Comunali a Roma, Fassina: “Commissione non ci riammette, ora ricorso a Tar”

“L’istanza di riammissione in autotutela è stata rigettata dalla commissione elettorale. Domani presenteremo il ricorso al Tar. Noi andiamo avanti”. Così su Twitter il candidato di Sinistra Italiana Stefano Fassina, le cui liste per le elezioni comunali di Roma sono state escluse.


Domani presenteremo il ricorso al TAR.

Oggi, come ci aspettavamo, rigettata istanza riammissione in autotutela.

Noi andiamo avanti

— Stefano Fassina (@StefanoFassina) May 10, 2016

Le liste del candidato di Si sono state respinte dalla commissione elettorale per vizi formali “non sanabili” e la sua candidatura ora dipende dall’esito del ricorso al Tar. Due le motivazioni per le quali la Commissione elettorale circondariale ha escluso la Lista civica per Fassina sindaco e la lista Sinistra per Roma: in alcuni casi è stata verificata l’assenza della data nei moduli di presentazione; in altri (solo per alcuni municipi) è stato invece usato un modulo vecchio.

In mattinata durante il suo intervento ad Agorà Fassina aveva ribadito di essere fiducioso sull’esito del ricorso al Tar:

“Spero che il Tar possa riconoscere la validità delle nostre liste perché sarebbe uno scenario insostenibile quello di una competizione elettorale a Roma in cui manca la rappresentanza della sinistra”.

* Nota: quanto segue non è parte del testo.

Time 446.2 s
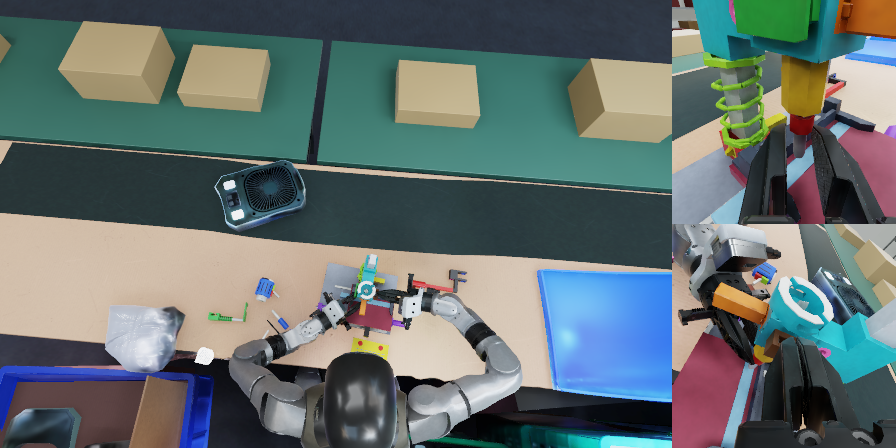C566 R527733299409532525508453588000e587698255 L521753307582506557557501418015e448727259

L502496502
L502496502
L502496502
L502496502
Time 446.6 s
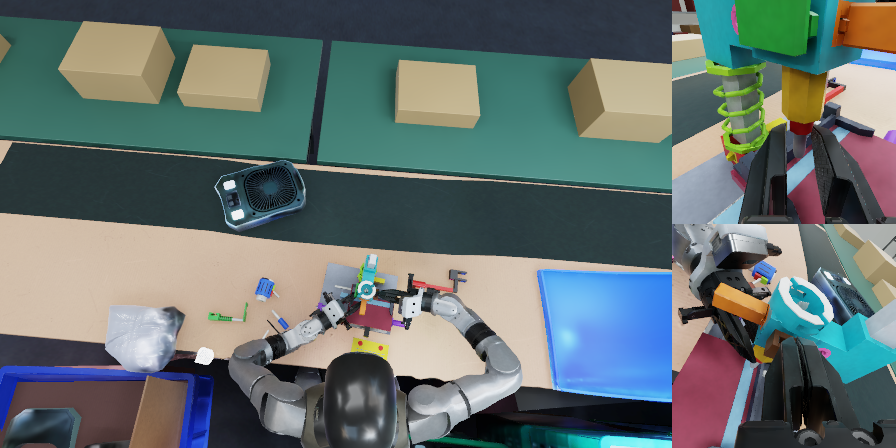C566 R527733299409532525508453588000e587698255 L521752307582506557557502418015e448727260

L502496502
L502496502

Fassina ha poi replicato duramente a Giorgia Meloni, candidata al Campidoglio con Fratelli d’Italia, che a margine di un’iniziativa elettorale aveva dichiarato: “Spero che Fassina vinca il ricorso e che possano essere reintegrate le sue liste. Devo dire che mi sembra un po’ strano che partiti organizzati come quelli che lo sostengono non sapessero che bisogna mettere la data vicino alla firma. Non vorrei che la sinistra ad un certo punto si fosse accorta che ha poche possibilita’ di arrivare al ballottaggio e che quindi questo fosse un tentativo sottobanco di unificare le forze per giocarsi una partita. E’ un tentativo che comunque non andra’ in porto perche’ al ballottaggio arriveremo noi”.

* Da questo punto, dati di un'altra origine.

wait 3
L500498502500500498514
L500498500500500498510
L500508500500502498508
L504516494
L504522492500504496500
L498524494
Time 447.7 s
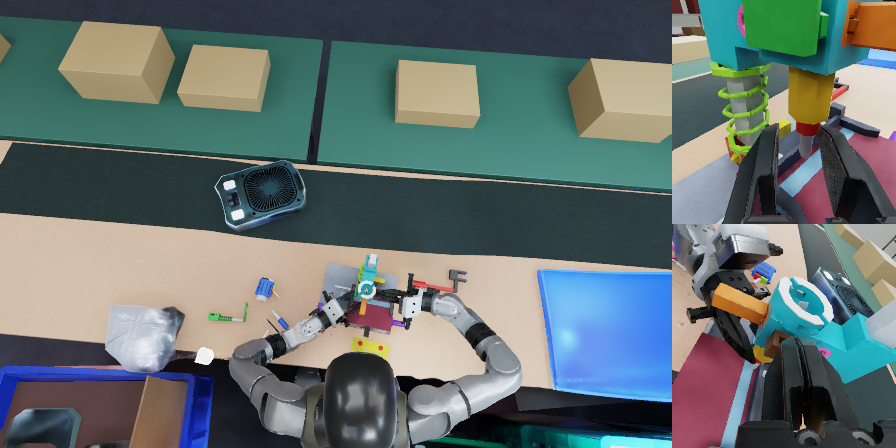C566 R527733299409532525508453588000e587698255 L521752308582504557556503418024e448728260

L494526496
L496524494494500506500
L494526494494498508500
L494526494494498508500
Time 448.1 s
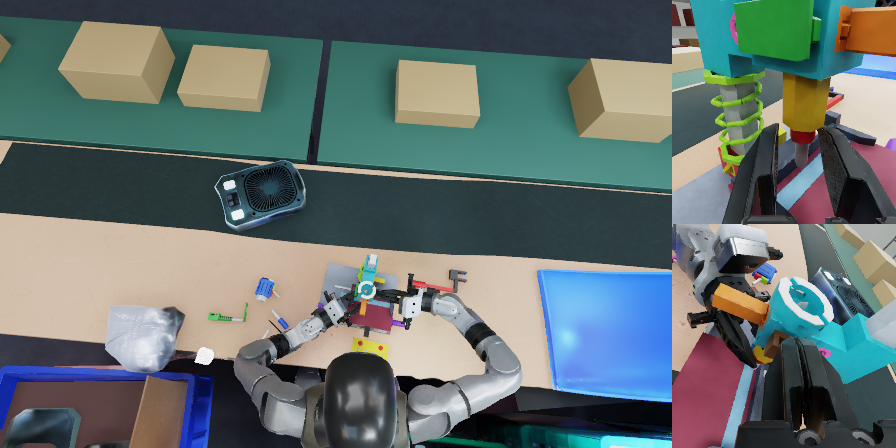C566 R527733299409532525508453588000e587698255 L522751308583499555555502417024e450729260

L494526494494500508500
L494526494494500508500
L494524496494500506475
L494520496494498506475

“Sono gravemente offensive le insinuazioni di Giorgia Meloni nei confronti del sottoscritto”, scrive Fassina in una nota. “Ipotizzare da parte mia errori volontari nella

preparazione delle liste per un sopraggiunto accordo sottobanco con il Pd è segno di un agire politico a me estraneo. La mia storia dovrebbe esserle nota. Da una parte c’è chi mi accusa di puntare solo a far perdere Renzi, dall’altra chi invece insinua che è stato tutto un bluff per farlo vincere. La realtà è un’altra: sono in campo per provare a dare a Roma un governo al servizio della città, non degli interessi più forti”.